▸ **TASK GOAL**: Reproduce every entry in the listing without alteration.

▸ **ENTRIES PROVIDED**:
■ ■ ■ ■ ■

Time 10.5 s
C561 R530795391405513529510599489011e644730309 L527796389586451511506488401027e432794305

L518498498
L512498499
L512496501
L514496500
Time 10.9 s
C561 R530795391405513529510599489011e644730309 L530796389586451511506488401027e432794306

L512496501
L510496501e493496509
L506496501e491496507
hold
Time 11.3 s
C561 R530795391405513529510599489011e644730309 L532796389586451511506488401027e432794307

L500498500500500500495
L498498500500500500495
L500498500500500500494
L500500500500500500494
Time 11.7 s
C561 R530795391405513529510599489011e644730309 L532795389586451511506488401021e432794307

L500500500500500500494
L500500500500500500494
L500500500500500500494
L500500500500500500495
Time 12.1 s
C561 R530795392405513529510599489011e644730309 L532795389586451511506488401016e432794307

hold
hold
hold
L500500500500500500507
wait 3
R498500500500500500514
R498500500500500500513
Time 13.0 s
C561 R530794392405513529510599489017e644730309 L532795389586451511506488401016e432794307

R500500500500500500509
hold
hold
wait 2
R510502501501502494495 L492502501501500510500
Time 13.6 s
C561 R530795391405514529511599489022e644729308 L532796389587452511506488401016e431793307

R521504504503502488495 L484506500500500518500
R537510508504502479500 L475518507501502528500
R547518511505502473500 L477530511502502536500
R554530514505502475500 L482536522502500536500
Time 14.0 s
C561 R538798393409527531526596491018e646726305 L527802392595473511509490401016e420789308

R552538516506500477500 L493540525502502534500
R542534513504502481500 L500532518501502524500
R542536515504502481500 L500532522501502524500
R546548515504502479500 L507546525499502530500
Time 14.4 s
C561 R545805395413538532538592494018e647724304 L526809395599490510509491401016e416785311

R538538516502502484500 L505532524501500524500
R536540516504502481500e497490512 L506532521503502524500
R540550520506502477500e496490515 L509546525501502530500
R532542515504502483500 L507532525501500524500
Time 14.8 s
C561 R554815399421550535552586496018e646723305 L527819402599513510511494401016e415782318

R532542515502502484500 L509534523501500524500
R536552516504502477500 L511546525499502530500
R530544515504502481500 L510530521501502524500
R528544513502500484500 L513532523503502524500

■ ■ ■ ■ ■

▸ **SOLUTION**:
Time 10.5 s
C561 R530795391405513529510599489011e644730309 L527796389586451511506488401027e432794305

L518498498
L512498499
L512496501
L514496500
Time 10.9 s
C561 R530795391405513529510599489011e644730309 L530796389586451511506488401027e432794306

L512496501
L510496501e493496509
L506496501e491496507
hold
Time 11.3 s
C561 R530795391405513529510599489011e644730309 L532796389586451511506488401027e432794307

L500498500500500500495
L498498500500500500495
L500498500500500500494
L500500500500500500494
Time 11.7 s
C561 R530795391405513529510599489011e644730309 L532795389586451511506488401021e432794307

L500500500500500500494
L500500500500500500494
L500500500500500500494
L500500500500500500495
Time 12.1 s
C561 R530795392405513529510599489011e644730309 L532795389586451511506488401016e432794307

hold
hold
hold
L500500500500500500507
wait 3
R498500500500500500514
R498500500500500500513
Time 13.0 s
C561 R530794392405513529510599489017e644730309 L532795389586451511506488401016e432794307

R500500500500500500509
hold
hold
wait 2
R510502501501502494495 L492502501501500510500
Time 13.6 s
C561 R530795391405514529511599489022e644729308 L532796389587452511506488401016e431793307

R521504504503502488495 L484506500500500518500
R537510508504502479500 L475518507501502528500
R547518511505502473500 L477530511502502536500
R554530514505502475500 L482536522502500536500
Time 14.0 s
C561 R538798393409527531526596491018e646726305 L527802392595473511509490401016e420789308

R552538516506500477500 L493540525502502534500
R542534513504502481500 L500532518501502524500
R542536515504502481500 L500532522501502524500
R546548515504502479500 L507546525499502530500
Time 14.4 s
C561 R545805395413538532538592494018e647724304 L526809395599490510509491401016e416785311

R538538516502502484500 L505532524501500524500
R536540516504502481500e497490512 L506532521503502524500
R540550520506502477500e496490515 L509546525501502530500
R532542515504502483500 L507532525501500524500
Time 14.8 s
C561 R554815399421550535552586496018e646723305 L527819402599513510511494401016e415782318

R532542515502502484500 L509534523501500524500
R536552516504502477500 L511546525499502530500
R530544515504502481500 L510530521501502524500
R528544513502500484500 L513532523503502524500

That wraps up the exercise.